Informations générales
Date 1921-1927
Lieu Protectorat espagnol (au nord du Maroc)
Issue Fin de la république du Rif
Belligérants
Espagne
(1921-1927)
Drapeau de la France France
(1925-1927)
Drapeau de la République du Rif République du Rif
Commandants
Manuel Sylvestre
Dámaso Berenguer
José Millán-Astray
Miguel Primo de Rivera
Drapeau de la France Philippe Pétain
Drapeau de la France Hubert Lyautey
Drapeau du Maroc Moulay Youssef
Abdelkrim el-Khattabi
Abdel-Salam Mohammed Abdel-Karim
Mhamadi Bojabbar Mohamed, les Aït Ghannou
Ahmed Heriro jebli
Haddou Mouh-Ameziane
Mohamed Cheddi
Caid Bohout
Forces en présence
63 000 à 125 000 soldats[1]

Drapeau de la France 60 000 soldats[1]
Sources espagnoles :
80 000 irréguliers[1],

Autres sources :
1925 : 35 000-50 000[2]
1926 : moins de 20 000[2]
Pertes
50 000 morts[3]
Drapeau de la France 10 000 morts[3]
100 000 morts[4]

Batailles

La guerre du Rif était une succession de conflits armés opposant les armées des puissances coloniales espagnole (de 1921 à 1927), alliées aux troupes françaises (de 1925 à 1927), aux tribus berbères du Rif, coalisées autour de leur chef, Abdelkrim el-Khattabi.

Contexte historique

Face aux Espagnols et aux Français exploitant le « terrain conquis » au XIXe siècle, la société rifaine est composée de tribus, dirigée par une assemblée et présidée par un chef, l’Amghar. Les uns comme les autres, outre leur rayonnement culturel ou économique, manifestent leur pouvoir par des démonstrations de force.

Dans le cadre de sa politique de colonisation face à celle de la France, l'Espagne voulait ainsi étendre son contrôle sur des territoires au nord est du Maroc afin de protéger les ports qu'elle exploitait sur les côtes de la Méditerranée.

Toutefois, c'était sans compter avec les autochtones, soucieux de préserver leur propre autorité et leur propre culture et de les défendre, d'où les exactions. De surcroît, le mode de vie et les structures sociales des parties en présence entrent en permanence en conflit indirect avec ceux des puissances coloniales, récemment implantées sur leur territoire.

De conflits isolés, les affrontements deviennent peu à peu une guerrilla, face à laquelle les méthodes militaires classiques doivent être adaptées.

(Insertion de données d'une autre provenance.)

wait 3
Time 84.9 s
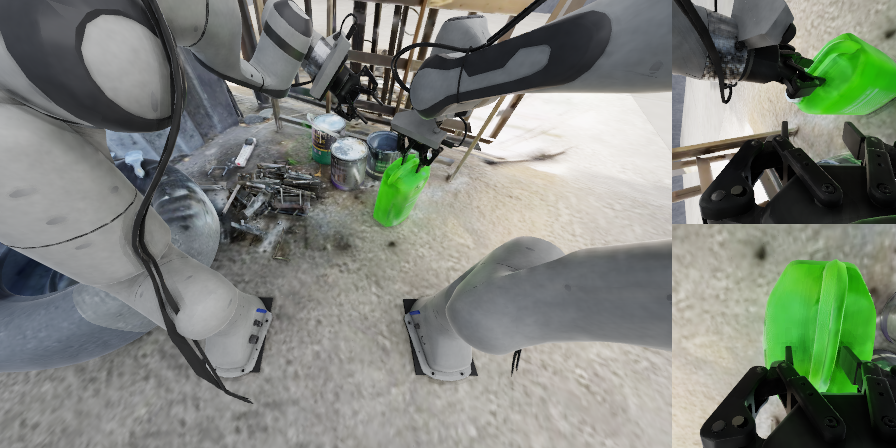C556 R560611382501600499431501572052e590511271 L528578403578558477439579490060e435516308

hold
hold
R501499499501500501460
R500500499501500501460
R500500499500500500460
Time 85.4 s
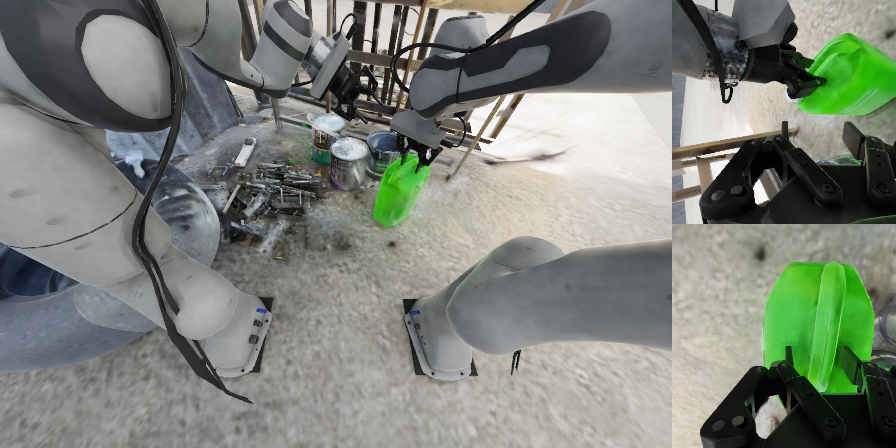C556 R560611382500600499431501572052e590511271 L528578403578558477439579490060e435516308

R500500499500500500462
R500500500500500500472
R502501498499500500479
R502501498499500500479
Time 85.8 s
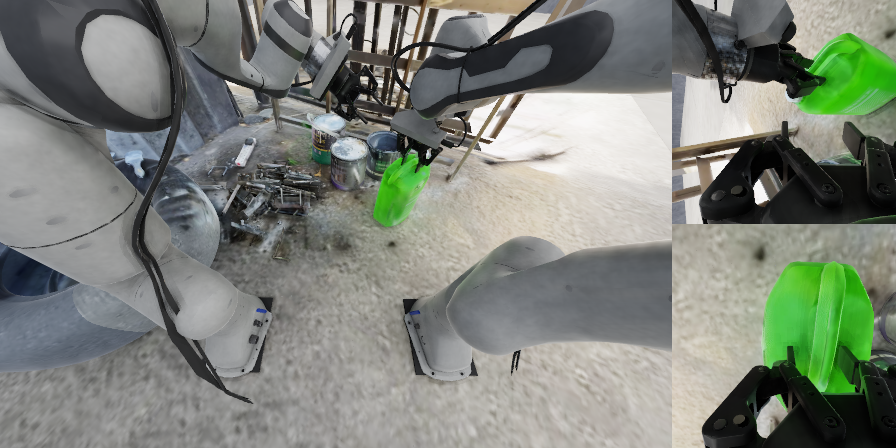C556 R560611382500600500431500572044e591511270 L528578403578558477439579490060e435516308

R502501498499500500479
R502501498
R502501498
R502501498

C'est aussi ce qui explique le décalage de l'implication française.

Compte tenu du rapport des forces et des méthodes employées — utilisation du gaz « moutarde » d'un coté, bouclier humain de l'autre —, la lutte, d'abord inégale, devint donc confuse.

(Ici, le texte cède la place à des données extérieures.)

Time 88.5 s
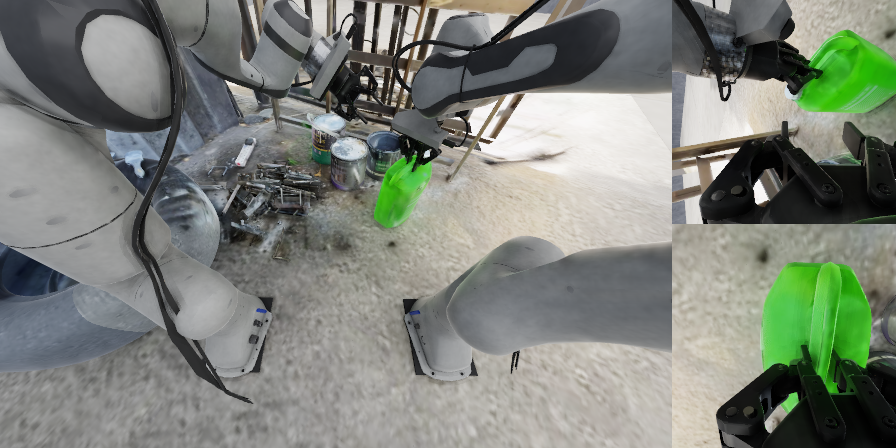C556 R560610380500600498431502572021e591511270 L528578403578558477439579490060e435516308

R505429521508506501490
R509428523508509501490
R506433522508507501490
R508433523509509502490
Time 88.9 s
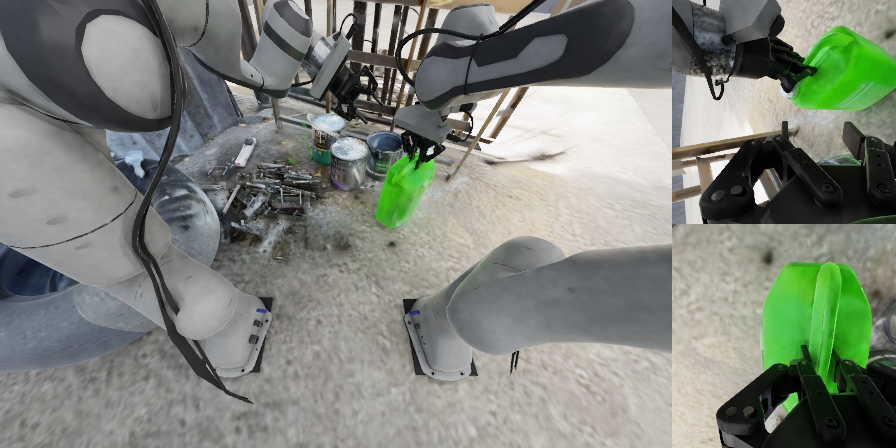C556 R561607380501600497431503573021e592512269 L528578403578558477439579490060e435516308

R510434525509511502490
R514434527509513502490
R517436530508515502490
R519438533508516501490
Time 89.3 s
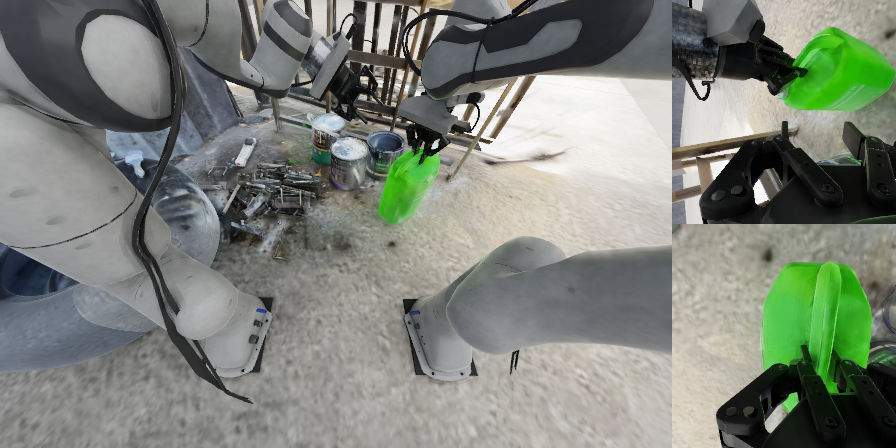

La tactique rifaine sera employée dans des conflits ultérieurs, aspirant cette fois à servir non plus l'intérêt d'un seul mais un intérêt général commun : l'indépendance d'une nation. Alberto Bayo enseignera aux Cubains ces techniques de guérilla : Che Guevara (Cuba), Mao Zedong (Chine) et Hô Chi Minh (Vietnam) s'en inspireraient[5],[6].

Contexte géographique

Fichier:Ancien protectorat espagnol au nord du Maroc (Ancien Rif espagnol).png
Carte du Nord du Maroc indiquant les territoires sous protectorat espagnol.

La zone nord du protectorat espagnol, telle qu'établie par le traité franco-marocain de Fès, puis de la convention franco-espagnole de Madrid de 1912, est couverte en partie par la chaîne de montagnes du Rif, qui est une des quatre chaînes du territoire marocain. Elle comprend alors, de l'ouest vers l'est, les territoires de quatre tribus :

  • la Jbala-Luxos entre Tanger au nord et Alcazarquivir (Ksar El Kébir) au sud (Rif occidental) ;
  • la Gomara (ou Chaouen) entre Oued-Laou au nord et Chaouen au sud (Rif occidental) ;
  • le Rif central englobant la baie d'Al Hoceïma (anciennement Villa Sanjurjo) et enfin ;
  • le Rif oriental ou Kert, de Midar à Berkane, comprenant Nador et Melilla (une partie du Rif oriental étant sous protectorat français et s'agissant de la province de Berkane et du nord des provinces de Taza, Guercif et Taourirt).

Opérations militaires

Soulèvement d'el-Raisuni

Le commandant espagnol Manuel Fernández Silvestre souhaite devancer une éventuelle poussée française vers Tanger et Larache. Il se heurte toutefois à un chef de guerre local, Mohamed ben Abdallah el-Raisuni, qui irrite les puissances occidentales par ses exactions pour son profit personnel (prise d'otages étrangers, libérés contre rançon), qui menacent la sécurité de la route de Tétouan. Après des combats dans l'oued Ras et Beni Sidel, il subit un échec face à Gonzalo Queipo de Llano à Alcazarquivir. Il se livre alors à une guérilla dans la Jbala et provoque des agitations dans la région de Melilla. Le Djebel Gurugu est à son tour menacé en 1916.

Anoual

Le général Silvestre avec ses officiers près de Melilla le 6 février 1921.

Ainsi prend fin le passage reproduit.